Lazy backend runtime abstraction for Base-Attentive.

This package exposes backend selection, capability inspection, and helper utilities without importing all backend implementations eagerly.

class base_attentive.backend.Backend(load_runtime=True)[source]

Bases: object

Base class for runtime backend descriptors.
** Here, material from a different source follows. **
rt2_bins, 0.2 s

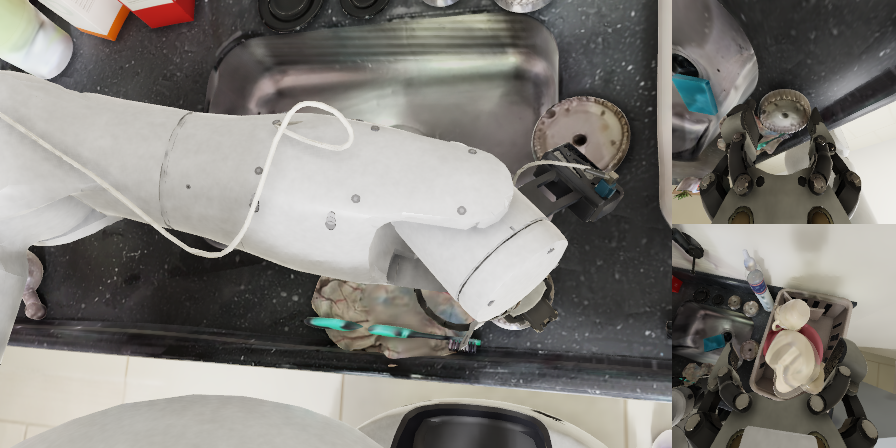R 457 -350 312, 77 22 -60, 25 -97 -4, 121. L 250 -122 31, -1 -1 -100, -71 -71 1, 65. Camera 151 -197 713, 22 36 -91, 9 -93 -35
Parameters:: load_runtime (bool)

name: str = 'base'

framework: str = 'unknown'

required_modules: tuple[str, ...] = ()

uses_keras_runtime: bool = False

experimental: bool = False

supports_base_attentive: bool = False

supports_base_attentive_v2: bool = False

blockers: tuple[str, ...] = ()

v2_blockers: tuple[str, ...] = ()

Tensor: Any = None

Layer: Any = None

Model: Any = None

Sequential: Any = None

Dense: Any = None

LSTM: Any = None

MultiHeadAttention: Any = None

LayerNormalization: Any = None

Dropout: Any = None

BatchNormalization: Any = None

is_available()[source]

Check whether the backend can be imported.

Return type:: bool

get_capabilities()[source]

Return a capability summary for the backend.
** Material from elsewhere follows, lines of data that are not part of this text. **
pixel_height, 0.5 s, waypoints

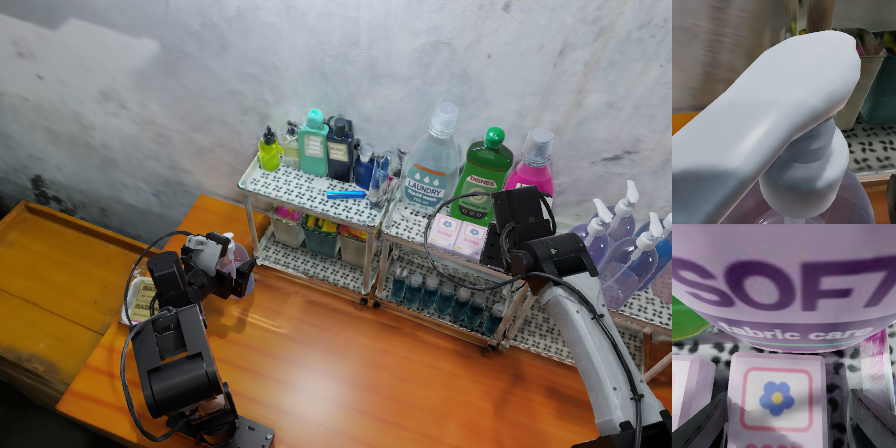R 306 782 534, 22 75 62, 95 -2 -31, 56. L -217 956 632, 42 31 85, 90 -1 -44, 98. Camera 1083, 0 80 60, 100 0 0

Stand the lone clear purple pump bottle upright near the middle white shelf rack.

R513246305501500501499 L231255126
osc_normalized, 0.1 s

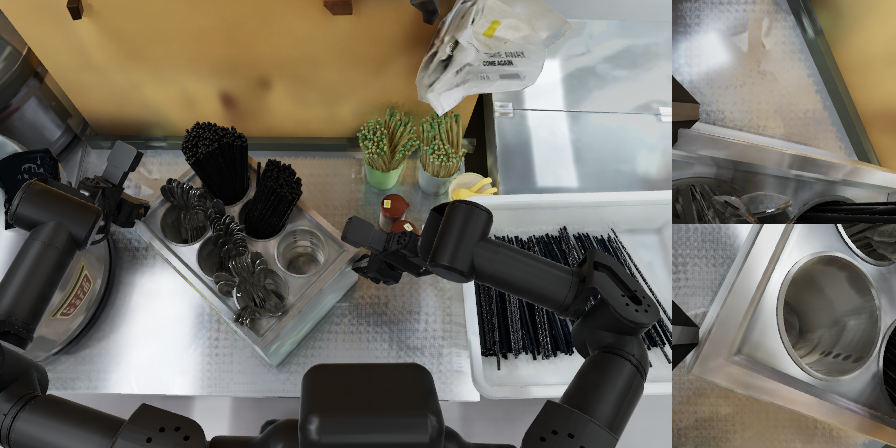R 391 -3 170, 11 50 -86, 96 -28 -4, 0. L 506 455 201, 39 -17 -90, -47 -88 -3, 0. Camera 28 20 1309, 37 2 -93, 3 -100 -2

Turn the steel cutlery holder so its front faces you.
Return type:: dict[str, Any]

class base_attentive.backend.TensorFlowBackend(load_runtime=True)[source]

Bases: Backend

TensorFlow-backed runtime.

Parameters:: load_runtime (bool)

name: str = 'tensorflow'

framework: str = 'tensorflow'

required_modules: tuple[str, ...] = ('tensorflow',)

uses_keras_runtime: bool = True

supports_base_attentive: bool = True

supports_base_attentive_v2: bool = True

class base_attentive.backend.JaxBackend(load_runtime=True)[source]

Bases: Backend

Keras-on-JAX runtime descriptor.

Parameters:: load_runtime (bool)

name: str = 'jax'

framework: str = 'jax'

required_modules: tuple[str, ...] = ('keras', 'jax')

uses_keras_runtime: bool = True

experimental: bool = True

supports_base_attentive: bool = False

supports_base_attentive_v2: bool = True

blockers: tuple[str, ...] = ('BaseAttentive still contains TensorFlow-oriented compatibility paths.', 'The compat.tf helpers are still TensorFlow-specific.', 'Some runtime shape/assert checks still assume TensorFlow graph semantics.')

v2_blockers: tuple[str, ...] = ('Advanced encoder-decoder blocks are still being ported through the V2 registry path.', 'Cross-backend serialization parity for the full V2 model is still under validation.')

class base_attentive.backend.TorchBackend(load_runtime=True)[source]

Bases: Backend

Keras-on-Torch runtime descriptor.

Parameters:: load_runtime (bool)

name: str = 'torch'

framework: str = 'torch'

required_modules: tuple[str, ...] = ('keras', 'torch')

uses_keras_runtime: bool = True

experimental: bool = True

supports_base_attentive: bool = False

supports_base_attentive_v2: bool = True

blockers: tuple[str, ...] = ('BaseAttentive still contains TensorFlow-oriented compatibility paths.', 'The compat.tf helpers are still TensorFlow-specific.', 'Some runtime shape/assert checks still assume TensorFlow graph semantics.')

v2_blockers: tuple[str, ...] = ('Advanced encoder-decoder blocks are still being ported through the V2 registry path.', 'Cross-backend serialization parity for the full V2 model is still under validation.')

class base_attentive.backend.PyTorchBackend(load_runtime=True)[source]

Bases: TorchBackend

Backward-compatible alias for the Torch runtime.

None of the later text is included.